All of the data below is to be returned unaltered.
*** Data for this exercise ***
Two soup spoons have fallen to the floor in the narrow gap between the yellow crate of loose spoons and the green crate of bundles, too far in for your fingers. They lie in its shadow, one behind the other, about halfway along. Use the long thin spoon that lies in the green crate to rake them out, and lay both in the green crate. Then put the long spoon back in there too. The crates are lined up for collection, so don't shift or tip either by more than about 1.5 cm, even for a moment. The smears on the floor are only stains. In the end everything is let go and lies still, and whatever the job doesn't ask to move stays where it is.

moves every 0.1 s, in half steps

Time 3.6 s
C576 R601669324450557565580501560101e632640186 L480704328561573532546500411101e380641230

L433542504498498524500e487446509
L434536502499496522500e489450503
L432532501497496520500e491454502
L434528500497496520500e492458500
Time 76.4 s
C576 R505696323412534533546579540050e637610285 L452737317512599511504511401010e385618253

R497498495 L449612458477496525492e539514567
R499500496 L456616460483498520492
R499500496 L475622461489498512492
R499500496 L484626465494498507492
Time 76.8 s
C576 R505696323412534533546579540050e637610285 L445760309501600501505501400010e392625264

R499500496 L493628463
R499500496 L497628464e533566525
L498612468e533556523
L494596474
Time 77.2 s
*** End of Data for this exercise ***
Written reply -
Two soup spoons have fallen to the floor in the narrow gap between the yellow crate of loose spoons and the green crate of bundles, too far in for your fingers. They lie in its shadow, one behind the other, about halfway along. Use the long thin spoon that lies in the green crate to rake them out, and lay both in the green crate. Then put the long spoon back in there too. The crates are lined up for collection, so don't shift or tip either by more than about 1.5 cm, even for a moment. The smears on the floor are only stains. In the end everything is let go and lies still, and whatever the job doesn't ask to move stays where it is.

moves every 0.1 s, in half steps

Time 3.6 s
C576 R601669324450557565580501560101e632640186 L480704328561573532546500411101e380641230

L433542504498498524500e487446509
L434536502499496522500e489450503
L432532501497496520500e491454502
L434528500497496520500e492458500
Time 76.4 s
C576 R505696323412534533546579540050e637610285 L452737317512599511504511401010e385618253

R497498495 L449612458477496525492e539514567
R499500496 L456616460483498520492
R499500496 L475622461489498512492
R499500496 L484626465494498507492
Time 76.8 s
C576 R505696323412534533546579540050e637610285 L445760309501600501505501400010e392625264

R499500496 L493628463
R499500496 L497628464e533566525
L498612468e533556523
L494596474
Time 77.2 s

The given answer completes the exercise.